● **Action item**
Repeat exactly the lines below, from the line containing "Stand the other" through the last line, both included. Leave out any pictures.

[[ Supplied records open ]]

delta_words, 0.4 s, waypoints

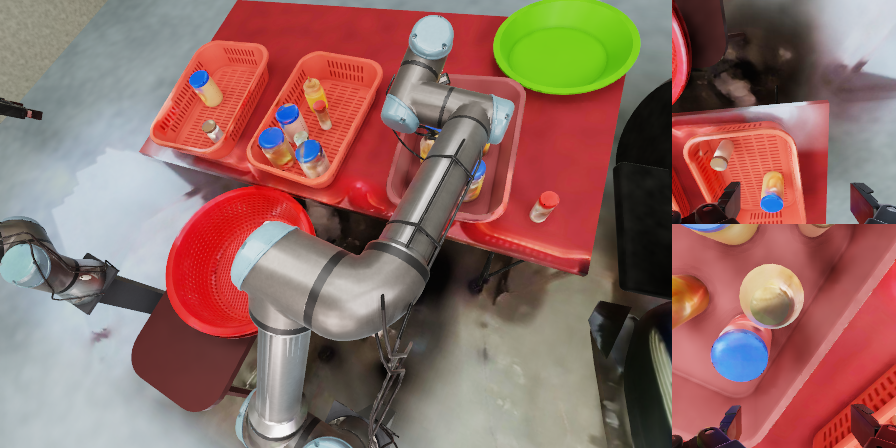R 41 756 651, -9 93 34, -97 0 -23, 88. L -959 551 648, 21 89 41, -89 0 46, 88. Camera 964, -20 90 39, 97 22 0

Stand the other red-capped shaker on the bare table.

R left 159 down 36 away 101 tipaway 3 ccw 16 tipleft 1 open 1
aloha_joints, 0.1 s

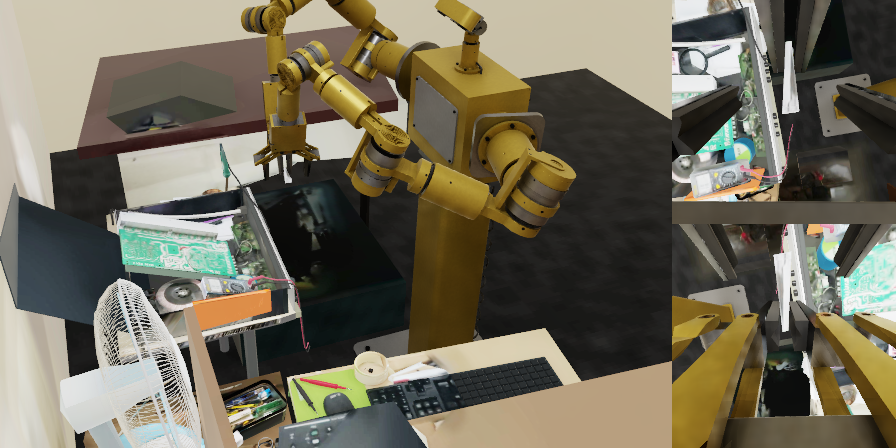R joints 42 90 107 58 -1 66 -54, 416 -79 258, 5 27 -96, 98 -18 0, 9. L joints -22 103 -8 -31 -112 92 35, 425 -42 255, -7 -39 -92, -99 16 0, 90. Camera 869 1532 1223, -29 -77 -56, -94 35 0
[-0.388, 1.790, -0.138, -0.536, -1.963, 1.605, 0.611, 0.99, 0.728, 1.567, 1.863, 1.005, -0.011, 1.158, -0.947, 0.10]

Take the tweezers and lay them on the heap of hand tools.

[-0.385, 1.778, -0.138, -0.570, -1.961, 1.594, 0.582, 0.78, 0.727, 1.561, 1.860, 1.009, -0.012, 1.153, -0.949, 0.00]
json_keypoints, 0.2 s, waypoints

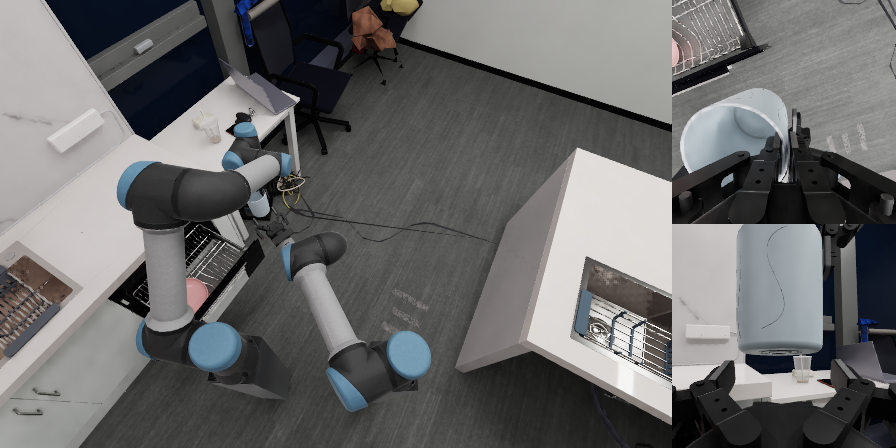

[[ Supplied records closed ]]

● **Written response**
Stand the other red-capped shaker on the bare table.

R left 159 down 36 away 101 tipaway 3 ccw 16 tipleft 1 open 1
aloha_joints, 0.1 s

R joints 42 90 107 58 -1 66 -54, 416 -79 258, 5 27 -96, 98 -18 0, 9. L joints -22 103 -8 -31 -112 92 35, 425 -42 255, -7 -39 -92, -99 16 0, 90. Camera 869 1532 1223, -29 -77 -56, -94 35 0
[-0.388, 1.790, -0.138, -0.536, -1.963, 1.605, 0.611, 0.99, 0.728, 1.567, 1.863, 1.005, -0.011, 1.158, -0.947, 0.10]

Take the tweezers and lay them on the heap of hand tools.

[-0.385, 1.778, -0.138, -0.570, -1.961, 1.594, 0.582, 0.78, 0.727, 1.561, 1.860, 1.009, -0.012, 1.153, -0.949, 0.00]
json_keypoints, 0.2 s, waypoints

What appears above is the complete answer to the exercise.